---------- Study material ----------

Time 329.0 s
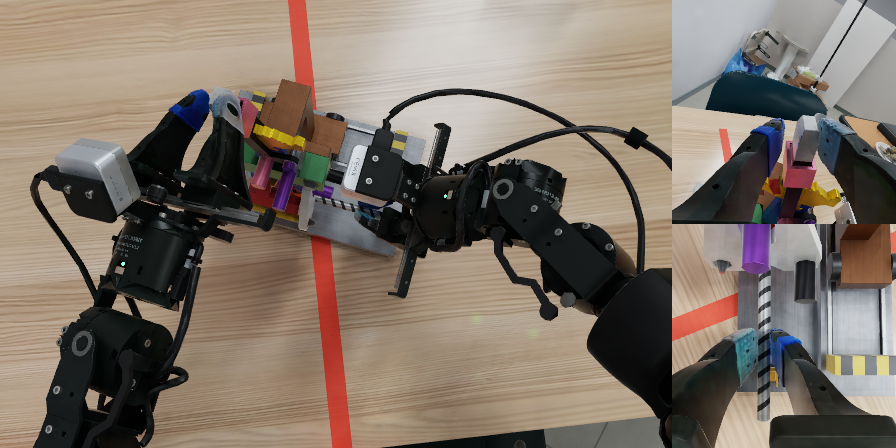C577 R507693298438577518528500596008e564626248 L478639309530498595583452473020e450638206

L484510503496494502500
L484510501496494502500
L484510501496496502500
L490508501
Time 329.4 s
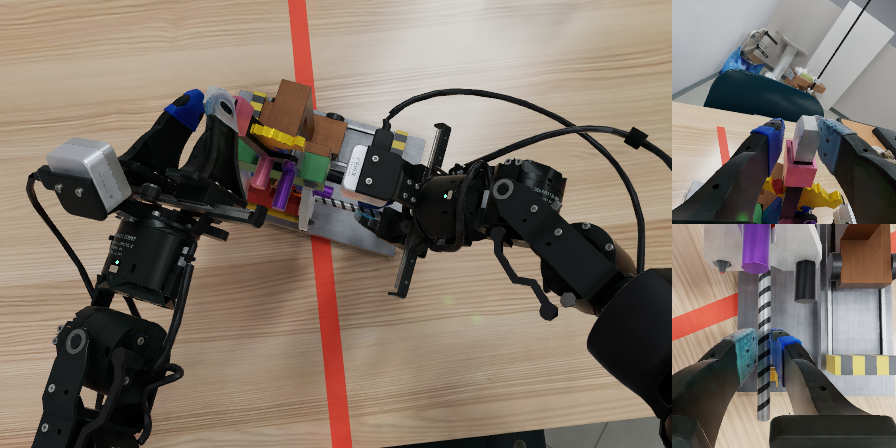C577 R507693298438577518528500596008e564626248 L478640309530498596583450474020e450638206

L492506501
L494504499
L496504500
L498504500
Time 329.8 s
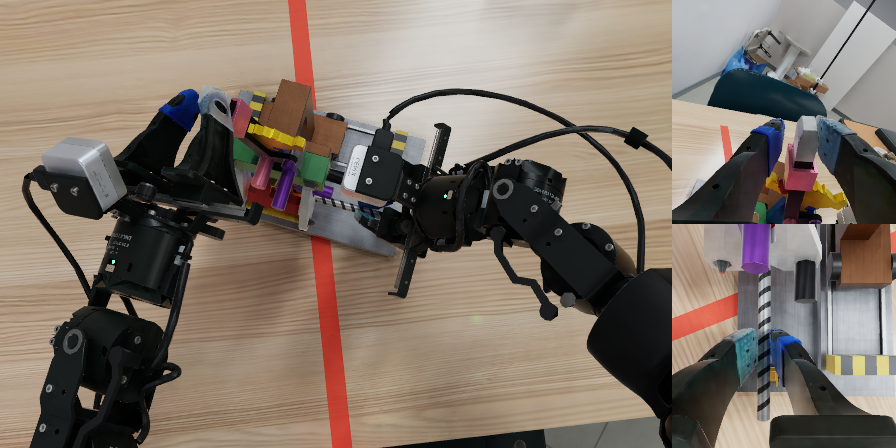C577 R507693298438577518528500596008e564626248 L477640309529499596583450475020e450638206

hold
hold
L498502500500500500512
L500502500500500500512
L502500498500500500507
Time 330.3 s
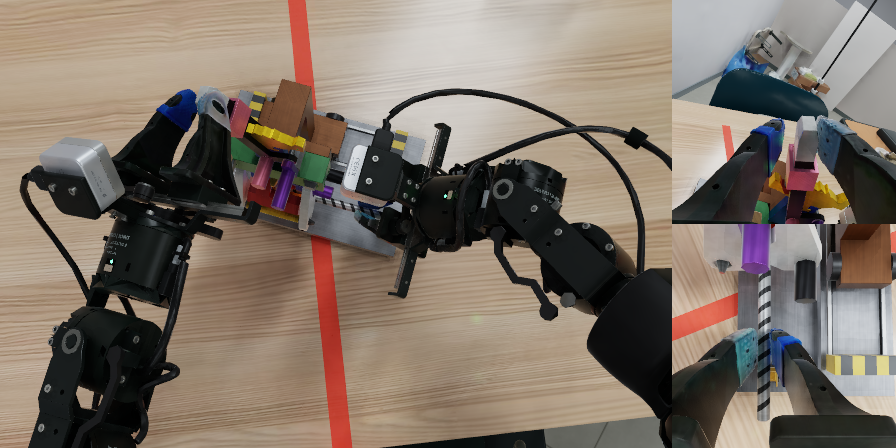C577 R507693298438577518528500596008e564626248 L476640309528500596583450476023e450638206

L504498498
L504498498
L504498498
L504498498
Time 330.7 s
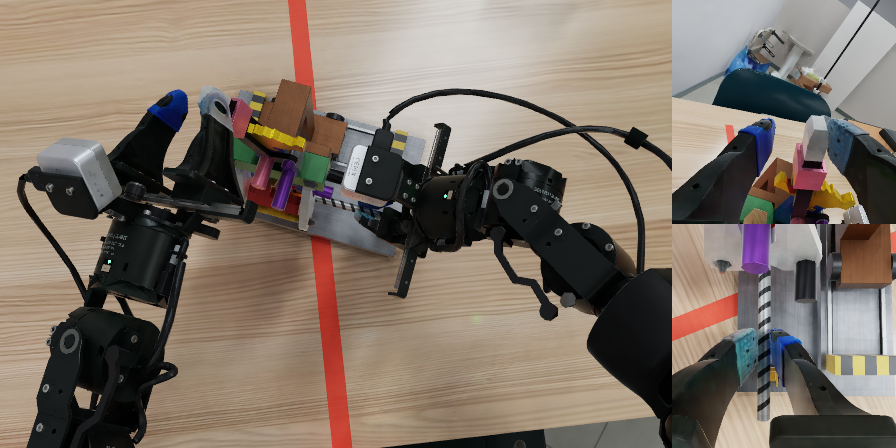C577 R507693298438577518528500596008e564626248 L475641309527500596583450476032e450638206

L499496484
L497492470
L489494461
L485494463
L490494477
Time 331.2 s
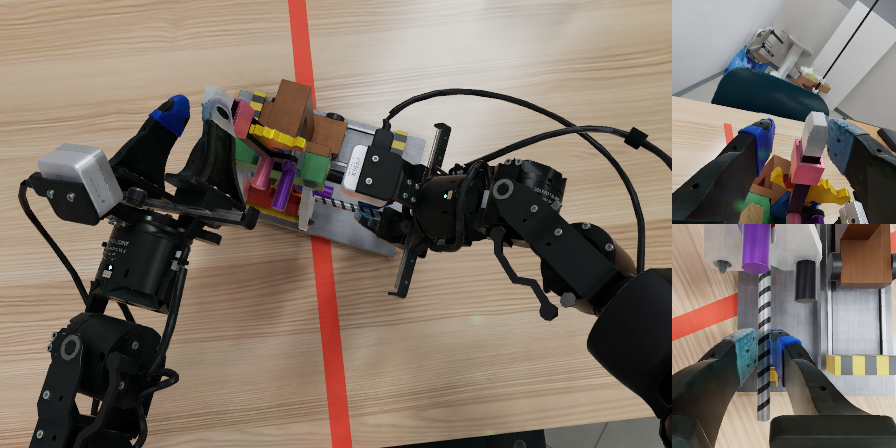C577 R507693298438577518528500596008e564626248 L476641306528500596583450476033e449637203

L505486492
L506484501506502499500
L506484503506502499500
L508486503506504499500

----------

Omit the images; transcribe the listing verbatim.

Time 329.0 s
C577 R507693298438577518528500596008e564626248 L478639309530498595583452473020e450638206

L484510503496494502500
L484510501496494502500
L484510501496496502500
L490508501
Time 329.4 s
C577 R507693298438577518528500596008e564626248 L478640309530498596583450474020e450638206

L492506501
L494504499
L496504500
L498504500
Time 329.8 s
C577 R507693298438577518528500596008e564626248 L477640309529499596583450475020e450638206

hold
hold
L498502500500500500512
L500502500500500500512
L502500498500500500507
Time 330.3 s
C577 R507693298438577518528500596008e564626248 L476640309528500596583450476023e450638206

L504498498
L504498498
L504498498
L504498498
Time 330.7 s
C577 R507693298438577518528500596008e564626248 L475641309527500596583450476032e450638206

L499496484
L497492470
L489494461
L485494463
L490494477
Time 331.2 s
C577 R507693298438577518528500596008e564626248 L476641306528500596583450476033e449637203

L505486492
L506484501506502499500
L506484503506502499500
L508486503506504499500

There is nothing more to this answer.